Save gelisam/176181aacda7f41fa643b50965ff2424 to your computer and use it in GitHub Desktop.
Defining a recursive datatype by its differences with another recursive datatype
-- | In response to https://twitter.com/_gilmi/status/1478846678409035779
--
-- The challenge is three-fold:
--
-- 1. define the type 'Expr2' as "the same as 'Expr1' but with this constructor
-- instead of that one", without having to repeat all the other constructors.

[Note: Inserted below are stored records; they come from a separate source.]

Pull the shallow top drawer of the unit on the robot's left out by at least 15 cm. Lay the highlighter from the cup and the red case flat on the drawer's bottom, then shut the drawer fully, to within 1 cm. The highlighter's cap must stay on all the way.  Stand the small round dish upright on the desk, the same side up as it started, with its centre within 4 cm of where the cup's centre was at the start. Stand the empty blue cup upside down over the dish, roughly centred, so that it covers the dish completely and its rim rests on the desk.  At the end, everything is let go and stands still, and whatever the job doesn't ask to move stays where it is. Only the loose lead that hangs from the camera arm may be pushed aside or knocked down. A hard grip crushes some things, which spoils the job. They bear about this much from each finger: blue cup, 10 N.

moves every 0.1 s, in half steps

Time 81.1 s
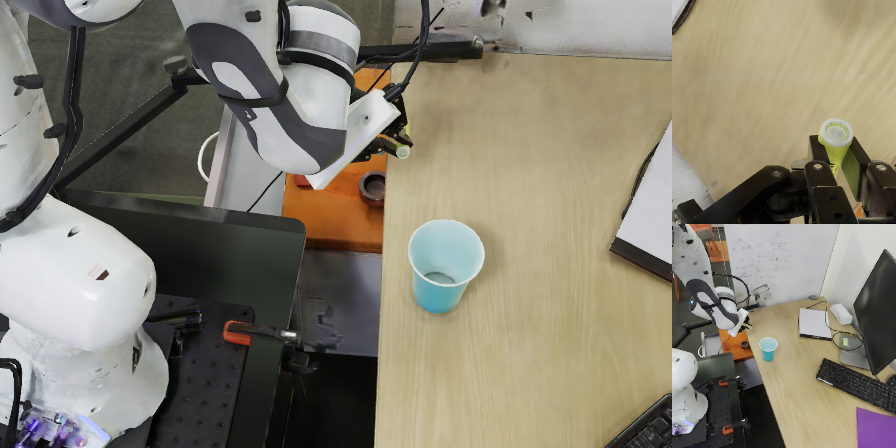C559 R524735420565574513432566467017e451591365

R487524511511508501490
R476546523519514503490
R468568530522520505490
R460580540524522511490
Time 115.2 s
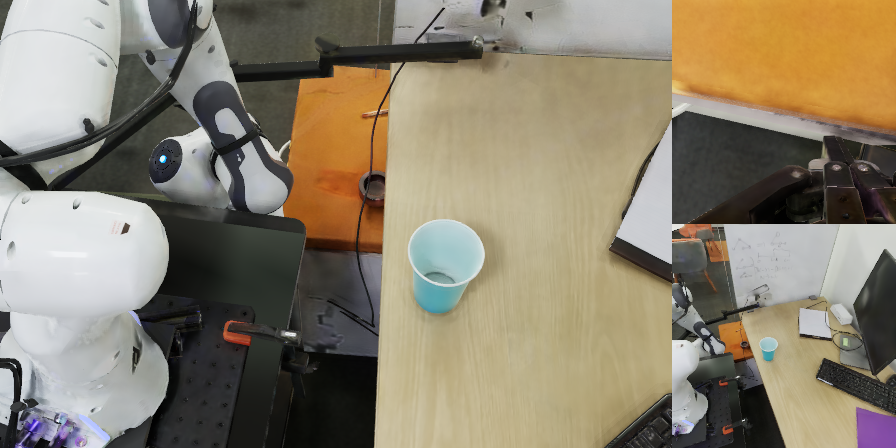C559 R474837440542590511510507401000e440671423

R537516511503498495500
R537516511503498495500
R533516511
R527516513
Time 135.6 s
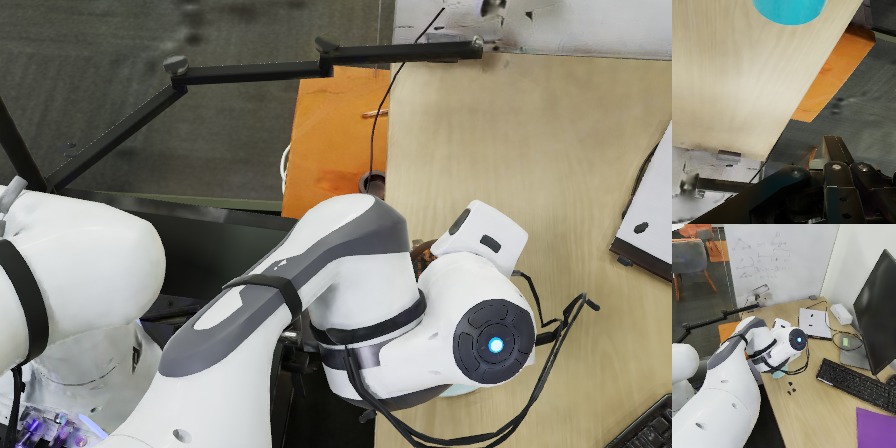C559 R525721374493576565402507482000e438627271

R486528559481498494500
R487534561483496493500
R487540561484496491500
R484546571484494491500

-- 2. convert from 'Expr1' to 'Expr2' by only providing a translation for the
-- one constructor which is different.
-- 3. write a polymorphic function which works with both 'Expr1' and 'Expr2'
-- because it doesn't touch the constructor which differs.
--
-- As you can guess from the list of language extensions, this is going to be a
-- wild ride.
{-# LANGUAGE AllowAmbiguousTypes #-}
{-# LANGUAGE DataKinds #-}
{-# LANGUAGE DeriveFunctor #-}
{-# LANGUAGE FlexibleContexts #-}
{-# LANGUAGE FlexibleInstances #-}
{-# LANGUAGE GADTs #-}
{-# LANGUAGE MultiParamTypeClasses #-}
{-# LANGUAGE PolyKinds #-}
{-# LANGUAGE ScopedTypeVariables #-}
{-# LANGUAGE TypeApplications #-}
{-# LANGUAGE TypeFamilies #-}
{-# LANGUAGE TypeOperators #-}
{-# LANGUAGE UndecidableInstances #-}
-- Before I dive into the dark magic which makes this possible, let me show the
-- end result.
-- 1. define the type 'Expr2' as "the same as 'Expr1' but with this constructor
-- instead of that one", without having to repeat all the other constructors.

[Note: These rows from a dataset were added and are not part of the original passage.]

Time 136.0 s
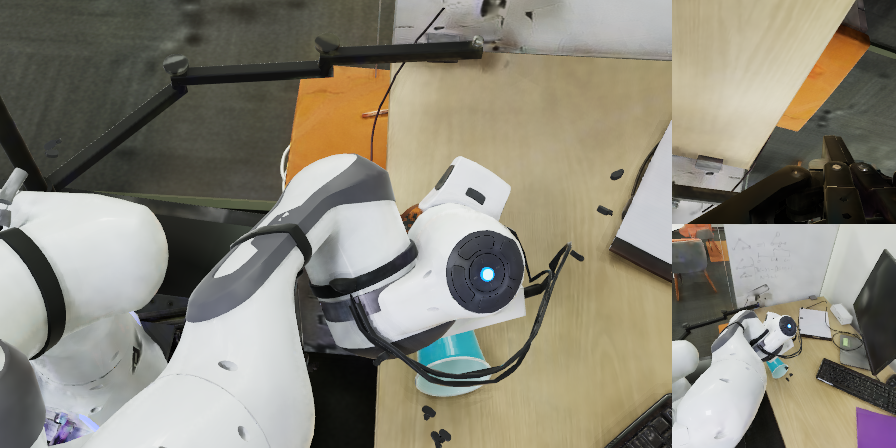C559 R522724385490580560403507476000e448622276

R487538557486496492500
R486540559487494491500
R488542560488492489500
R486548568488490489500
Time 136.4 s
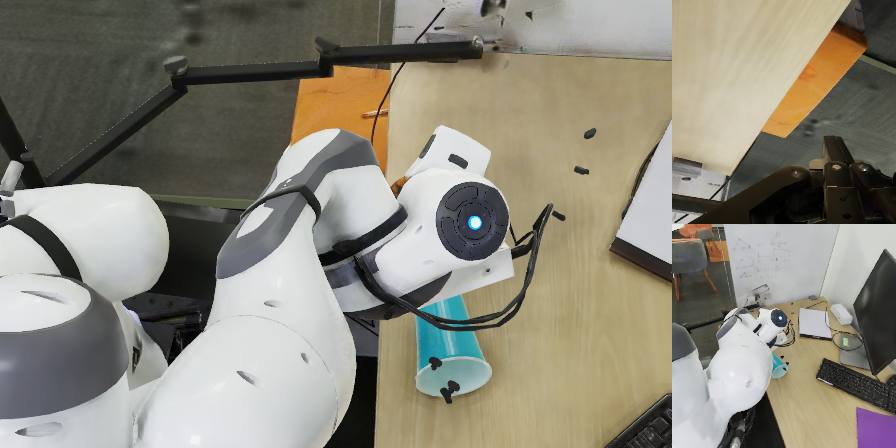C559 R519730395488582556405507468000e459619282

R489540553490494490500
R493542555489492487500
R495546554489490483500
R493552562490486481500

data SingleLamF r = SingleLam String r deriving Functor
data MultiLamF r = MultiLam [String] r deriving Functor
data AppF r = App r [r] deriving Functor
type Expr1 = Fix '[SingleLamF, AppF]
type Expr2 = ReplaceCtor SingleLamF MultiLamF Expr1
-- Obviously, this is a very unconventional way to define 'Expr1' and 'Expr2',
-- but the result is morally equivalent to this:
--
-- > data Expr1
-- > = SingleLam String Expr1
-- > | App Expr1 [Expr1]
-- >
-- > data Expr2
-- > = MultiLam [String] Expr2
-- > | App Expr2 [Expr2]
-- 2. convert from 'Expr1' to 'Expr2' by only providing a translation for the
-- one constructor which is different.
oneToTwo
:: Expr1 -> Expr2
oneToTwo
= replaceCtor @SingleLamF @MultiLamF $ \(SingleLam x e)
-> MultiLam [x] e
-- Pretty self-explanatory: we convert from 'Expr1' to 'Expr2' by converting
-- the 'SingleLam' constructor to the 'MultiLam' constructor.

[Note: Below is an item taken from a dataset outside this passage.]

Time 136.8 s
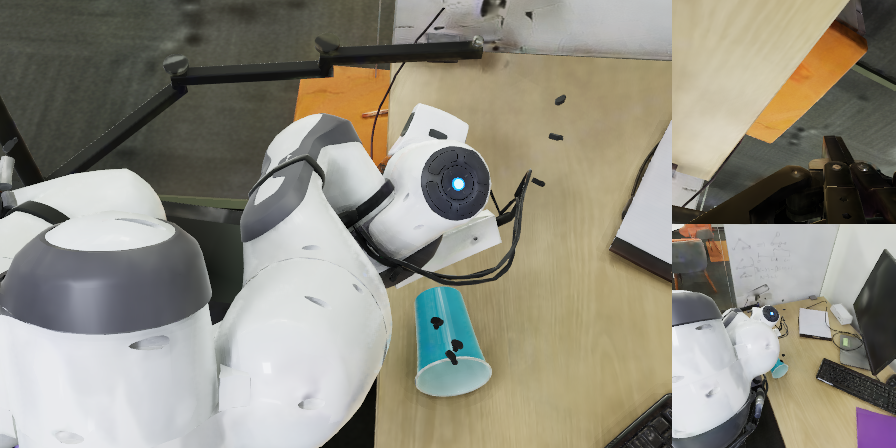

-- 3. write a polymorphic function which works with both 'Expr1' and 'Expr2'
-- because it doesn't touch the constructor which differs.
reverseArgs
:: HasCtor fix AppF
=> fix -> fix
reverseArgs
= editCtor @AppF $ \(App e args)
-> App e (reverse args)
-- Pretty self-explanatory: this polymorphic function works with any of our
-- fancily-defined @Fix '[...]@ datatypes, as long as that list contains the
-- constructor 'AppF'.
-- Let's demonstrate that it works with both 'Expr1' and 'Expr2':
reverseArgs1
:: Expr1 -> Expr1
reverseArgs1
= reverseArgs
reverseArgs2
:: Expr2 -> Expr2
reverseArgs2
= reverseArgs
-- All right, now that we're suitably impressed, let's take a look under the
-- hood.
-- First, note that even though the 'App' constructor is ostensibly unchanged,
-- @App Expr1 [Expr1]@ is actually different from @App Expr2 [Expr2]@ in that
-- the recursive type is different. We thus need to parameterize our
-- constructors by the type 'r' of the recursive datatype. This is the same
-- idea as a "base functor" in recursion-schemes.
--
-- > data AppF r = App r [r] deriving Functor
-- Just like in recursion-schemes, we can then turn a base functor into a
-- recursive datatype by defining a 'Fix' datatype which replaces that 'r' with
-- itself.
--
-- > newtype Fix f = Fix
-- > { unFix :: f (Fix f) }
-- But wait! We don't want a recursive datatype which only has 'App' as its
-- sole constructor, we want to allow any constructor from a given list. We
-- thus use an extensible sum, 'CoRec', to turn our list of functors into a
-- single functor.
newtype Fix ctors = Fix
{ unFix :: CoRec ctors (Fix ctors)
}
-- @CoRec '[f, g, h] a@ is isomorphic to @Either (f a) (Either (g a) (h a))@.
data CoRec ctors r where
Here
:: ctor r -> CoRec (ctor ': ctors) r
There
:: CoRec ctors r -> CoRec (ctor ': ctors) r
-- Now that our types are defined via a type-level list of constructors,
-- defining one type in terms of another type is pretty straightforward: just
-- write a type family which transforms one list into a different list.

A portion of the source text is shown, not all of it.